The expanding universe of numerical systems: Rejang (x2)

How many number systems are out there? When I finished my dissertation in 2003, I described my work as analyzing “over 100” structurally distinct numerical notations. Counting them is really impossible, because no one knows what ‘structurally distinct’ means. Does it ‘count’ as a distinct system when, in Western Europe, folks started to use numeral delimiter commas (26,000 vs. 26000) or decimal points? I was hopelessly trying to give a number, without necessarily counting the dozens of decimal, positional systems of the broader Indo-Arabic family. All those systems descended from the positional variants of the Brahmi numerals that originated in early medieval India, in which all sorts of script traditions use ten signs for 0-9 but substitute local signs. We can call those all different systems, or we can not, depending on our perspective.

But then by the time my dissertation became a full-fledged book, Numerical Notation: A Comparative History, in 2010, having been poked and prodded by no fewer than 14 peer reviewers (yes, really!!!), more systems were added. I stuck with “over 100” because, well, that’s technically true, but by that point it was many more than that. And I keep finding more. There’s so much out there that hasn’t been accounted for. I was going over some notes earlier this week and there are at least 25 notations on my ‘to add’ list not described anywhere in the synthetic / comparative literature. Probably closer to 50, and counting. Part of the challenge is that these are notations that are peripheral to the concerns of the major traditions of philology, epigraphy, and the history of science. I don’t think I missed any well-known ones! Some of them may have been used by only a handful of individuals, or for a short time. But there are a lot of them – far more than I would have guessed when I started on this wild path.

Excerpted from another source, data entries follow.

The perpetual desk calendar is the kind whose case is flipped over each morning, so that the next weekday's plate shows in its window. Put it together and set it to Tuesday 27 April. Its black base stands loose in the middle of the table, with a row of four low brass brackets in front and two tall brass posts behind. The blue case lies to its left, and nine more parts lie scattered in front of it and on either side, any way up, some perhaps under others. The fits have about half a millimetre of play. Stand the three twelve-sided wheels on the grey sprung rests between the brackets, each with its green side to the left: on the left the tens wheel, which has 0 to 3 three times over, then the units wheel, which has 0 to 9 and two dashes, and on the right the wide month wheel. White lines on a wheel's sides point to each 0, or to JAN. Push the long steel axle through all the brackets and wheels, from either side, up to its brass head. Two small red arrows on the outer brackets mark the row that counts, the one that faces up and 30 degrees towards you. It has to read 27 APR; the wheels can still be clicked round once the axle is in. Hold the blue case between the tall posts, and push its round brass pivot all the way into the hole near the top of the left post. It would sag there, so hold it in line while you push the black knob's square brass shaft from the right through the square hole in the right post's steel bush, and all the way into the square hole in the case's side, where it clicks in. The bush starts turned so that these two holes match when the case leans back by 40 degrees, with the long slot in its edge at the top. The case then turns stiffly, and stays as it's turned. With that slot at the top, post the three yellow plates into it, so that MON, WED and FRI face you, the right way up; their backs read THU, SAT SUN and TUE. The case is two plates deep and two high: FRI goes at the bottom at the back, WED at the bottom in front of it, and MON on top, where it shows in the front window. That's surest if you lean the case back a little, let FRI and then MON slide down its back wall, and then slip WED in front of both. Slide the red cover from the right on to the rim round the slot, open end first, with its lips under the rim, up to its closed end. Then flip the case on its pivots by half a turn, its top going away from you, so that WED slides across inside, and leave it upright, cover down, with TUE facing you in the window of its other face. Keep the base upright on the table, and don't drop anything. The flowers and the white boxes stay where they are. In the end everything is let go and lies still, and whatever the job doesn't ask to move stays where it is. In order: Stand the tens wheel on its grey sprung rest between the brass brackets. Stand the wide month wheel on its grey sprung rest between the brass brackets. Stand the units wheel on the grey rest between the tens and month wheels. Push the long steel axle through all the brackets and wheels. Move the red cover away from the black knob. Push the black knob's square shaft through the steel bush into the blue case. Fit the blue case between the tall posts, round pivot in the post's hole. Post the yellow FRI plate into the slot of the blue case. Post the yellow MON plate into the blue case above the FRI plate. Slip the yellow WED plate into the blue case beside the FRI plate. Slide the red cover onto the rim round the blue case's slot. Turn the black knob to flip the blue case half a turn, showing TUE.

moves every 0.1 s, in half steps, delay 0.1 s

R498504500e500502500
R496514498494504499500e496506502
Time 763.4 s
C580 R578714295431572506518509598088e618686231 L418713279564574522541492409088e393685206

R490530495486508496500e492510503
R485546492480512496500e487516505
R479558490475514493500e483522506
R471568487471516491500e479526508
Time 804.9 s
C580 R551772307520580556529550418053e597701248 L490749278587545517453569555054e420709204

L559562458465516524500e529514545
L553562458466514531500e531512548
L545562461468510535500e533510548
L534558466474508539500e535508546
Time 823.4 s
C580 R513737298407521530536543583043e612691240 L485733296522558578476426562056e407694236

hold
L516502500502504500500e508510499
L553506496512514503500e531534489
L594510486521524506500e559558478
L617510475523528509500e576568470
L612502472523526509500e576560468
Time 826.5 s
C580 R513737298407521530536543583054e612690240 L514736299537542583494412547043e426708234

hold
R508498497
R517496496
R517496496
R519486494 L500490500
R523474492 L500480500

In a single article (cited only four times since publication), M.A. Jaspan (1967) described not one but two numerical notation systems used by speakers and writers of Rejang, a language of southwestern Sumatra. Other than technical reports by Miller 2011 and Pandey 2018 for Unicode encoding, basically no one has ever acknowledged or discussed them:

Rejang ciphered-additive ‘ka ga nga’ alphasyllabic / aksharapallî numerical system (Jaspan 1967: 512)

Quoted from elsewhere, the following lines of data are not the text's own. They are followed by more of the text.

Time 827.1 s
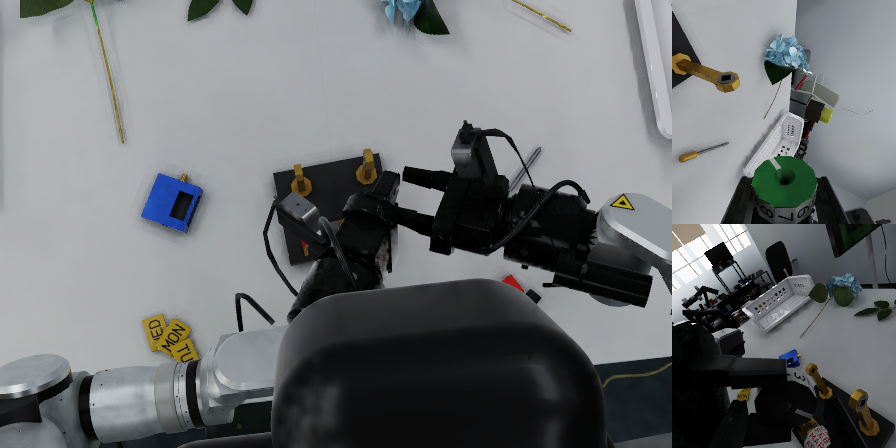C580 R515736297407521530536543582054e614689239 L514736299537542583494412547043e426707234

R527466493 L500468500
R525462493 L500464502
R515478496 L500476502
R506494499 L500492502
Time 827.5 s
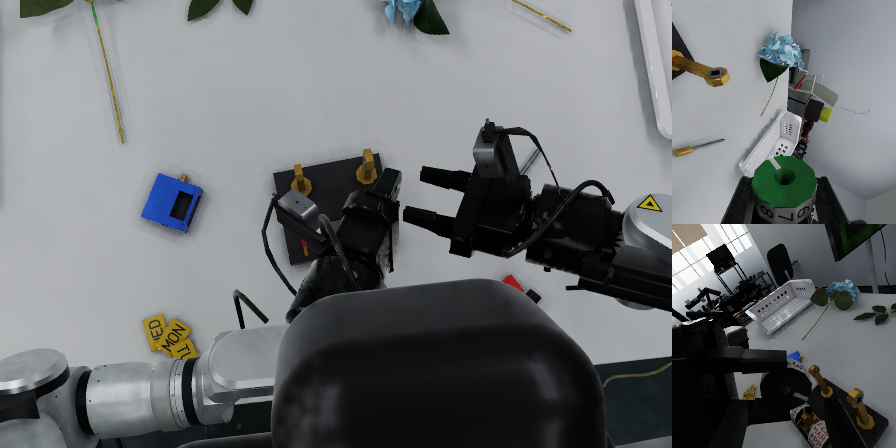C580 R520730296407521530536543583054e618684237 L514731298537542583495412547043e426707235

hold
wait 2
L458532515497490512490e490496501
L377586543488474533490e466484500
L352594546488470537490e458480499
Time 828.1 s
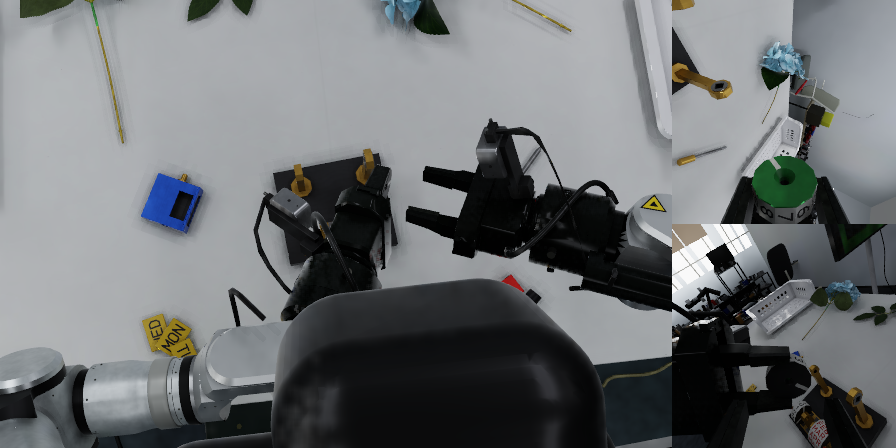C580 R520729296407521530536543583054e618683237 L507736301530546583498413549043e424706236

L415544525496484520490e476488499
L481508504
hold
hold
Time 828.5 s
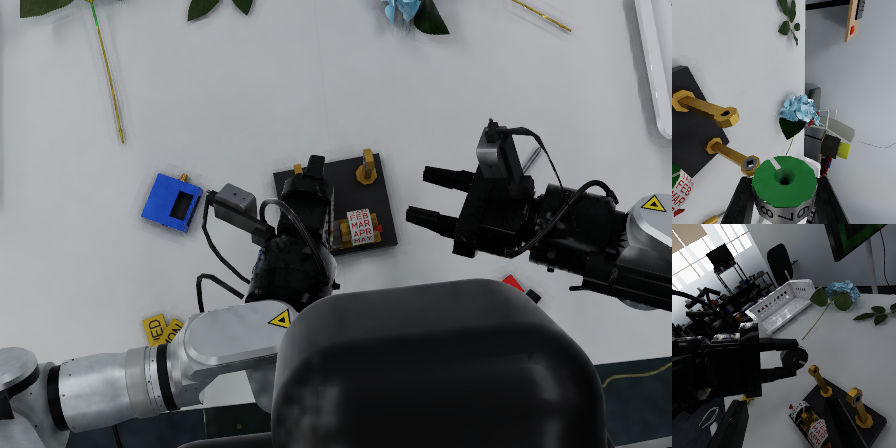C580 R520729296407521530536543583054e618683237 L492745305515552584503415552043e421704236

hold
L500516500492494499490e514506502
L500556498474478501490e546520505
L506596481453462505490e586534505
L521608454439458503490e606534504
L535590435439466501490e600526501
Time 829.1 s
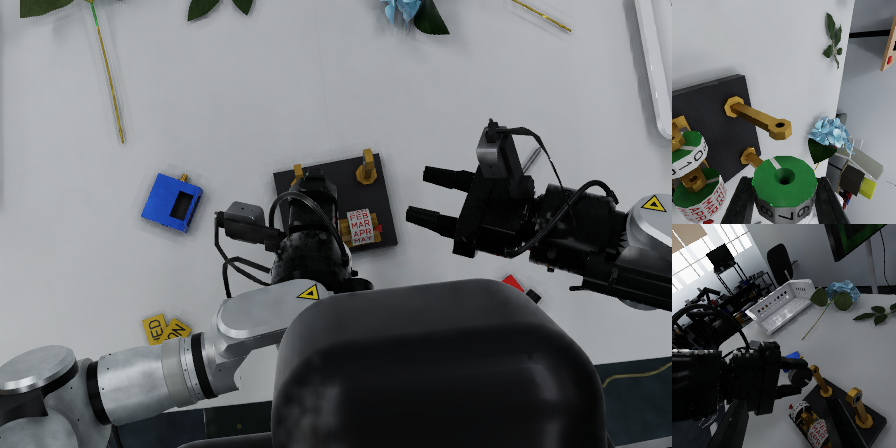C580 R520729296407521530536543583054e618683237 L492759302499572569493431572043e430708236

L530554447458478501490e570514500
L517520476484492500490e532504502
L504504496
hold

This first system may look unusual, but it is part of a broad tradition of aksharapallî systems, which use the alphasyllabaries (abugidas) of South and Southeast Asia, in their customary order, to assign numerical values to specific syllables (Chrisomalis 2010: 212-213). Here, the 23 signs (with the implied vowel ‘a’) correspond to 1-9, 10-90, and 100-500, and then for the higher hundreds, two signs combine additively. This system doesn’t have a zero – each multiple of each power of the base (10) gets its own sign, so it’s what I’ve classified as ciphered-additive – like Greek, Hebrew, and Arabic alphabetic numerals, or Cherokee, Jurchin, or Sinhalese, among others. Jaspan is dead wrong in writing (1967: 512) that “It has, as far as I know, no parallel or similarity to, other known systems either in South-East Asia or elsewhere.” Aksharapallî systems were once widespread throughout South and Southeast Asia, and are used for various purposes, including pagination, which is exactly what Jaspan reports that at least some Rejang writers used them for during his fieldwork in the early 1960s.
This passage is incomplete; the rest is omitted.